Un poliziotto, come tutti gli uomini, è un impasto di santo e peccatore. Tra tutti, è il più necessario e il meno desiderato. Una creatura senza nome che chiamiamo “Signore” quando ci sta davanti e “Bastardo” appena ci volta le spalle. Se è cortese è un adulatore, altrimenti è un maleducato. Se è elegante è vanitoso, se trasandato è uno zotico. Il poliziotto deve prendere decisioni che ad un avvocato richiederebbero un mese, ma se si affretta è negligente e se ci riflette è un pigro. Deve essere il primo ad arrivare sul posto di un incidente e deve emettere sentenze infallibili, essere capace di far ripartire il respiro che si è fermato, di arrestare un’emorragia, di cucire una ferita e poi aspettarsi di essere citato in giudizio. Il poliziotto deve conoscere ogni arma, sparare in corsa, colpire dove non fa male, essere in grado di neutralizzare due uomini grossi il doppio di lui e con metà dei suoi anni, ma senza essere brutale e senza farsi riprendere con il telefonino. Se siete voi a colpirlo per primi è un vigliacco, se lui vi colpisce per primo è un violento.

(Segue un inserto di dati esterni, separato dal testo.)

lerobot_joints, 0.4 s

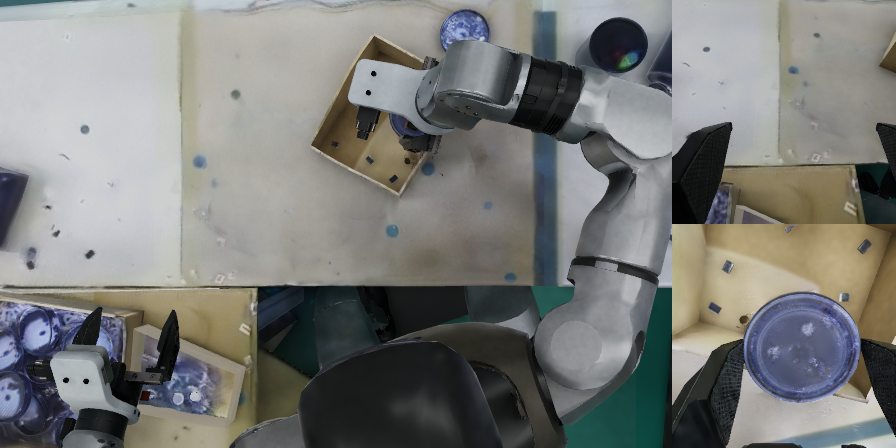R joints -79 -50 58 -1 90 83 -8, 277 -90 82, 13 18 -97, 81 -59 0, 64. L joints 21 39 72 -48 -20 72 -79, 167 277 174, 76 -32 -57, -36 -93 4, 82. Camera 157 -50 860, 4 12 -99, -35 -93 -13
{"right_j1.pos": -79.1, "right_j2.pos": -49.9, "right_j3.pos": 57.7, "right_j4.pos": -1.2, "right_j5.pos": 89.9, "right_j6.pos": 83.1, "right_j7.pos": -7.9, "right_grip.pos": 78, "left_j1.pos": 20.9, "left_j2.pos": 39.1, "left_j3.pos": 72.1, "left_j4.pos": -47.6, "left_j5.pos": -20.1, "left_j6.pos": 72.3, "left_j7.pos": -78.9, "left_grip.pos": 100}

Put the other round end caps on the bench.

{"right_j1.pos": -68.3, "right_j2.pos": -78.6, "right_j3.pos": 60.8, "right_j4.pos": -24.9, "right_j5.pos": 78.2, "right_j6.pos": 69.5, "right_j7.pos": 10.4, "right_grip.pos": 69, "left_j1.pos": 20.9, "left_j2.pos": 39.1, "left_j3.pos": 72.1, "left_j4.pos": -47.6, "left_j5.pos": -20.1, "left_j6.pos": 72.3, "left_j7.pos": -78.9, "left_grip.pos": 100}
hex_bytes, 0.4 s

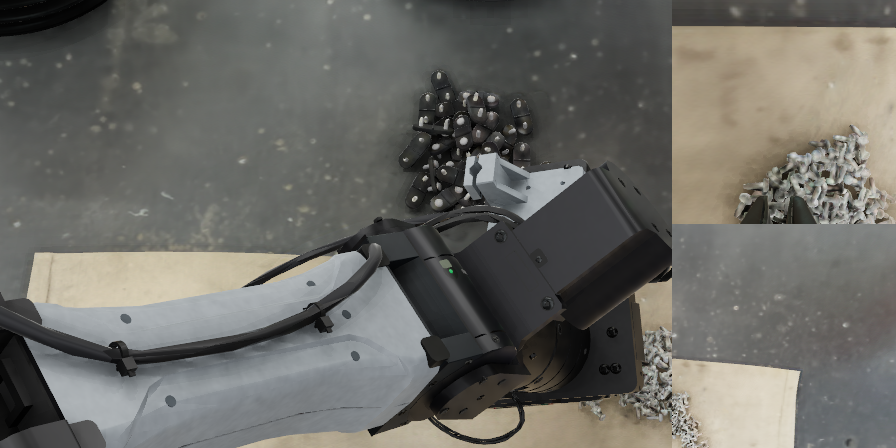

Da un capello deve riuscire a descrivere la scena di un delitto, conoscere l’arma con cui è stato compiuto, individuare la faccia del criminale e dove si nasconde. Se poi lo cattura è fortunato, se non ci riesce è un incapace. Se viene promosso ha degli appoggi politici oppure conosceva già il compito. Il poliziotto deve essere un sacerdote, un assistente sociale, un diplomatico, un simpatico ragazzo e un gentiluomo… nello stesso momento. Deve essere anche un genio per riuscire a mantenere la famiglia con lo stipendio da poliziotto!

 

Avere poliziotti efficienti è un prezioso strumento per la tutela della libertà dei cittadini, dei diritti e della democrazia; in provincia, abbiamo talune carenze , fra cui quella del personale . Come sindacato abbiamo sempre catalizzato la nostra attenzione ed il nostro impegno sulle problematiche che ci affliggono , ma nonostante le difficoltà i poliziotti continuano a lavorare per cercare di garantire sicurezza e tranquillità e permettere ai pistoiesi di vivere in serenità.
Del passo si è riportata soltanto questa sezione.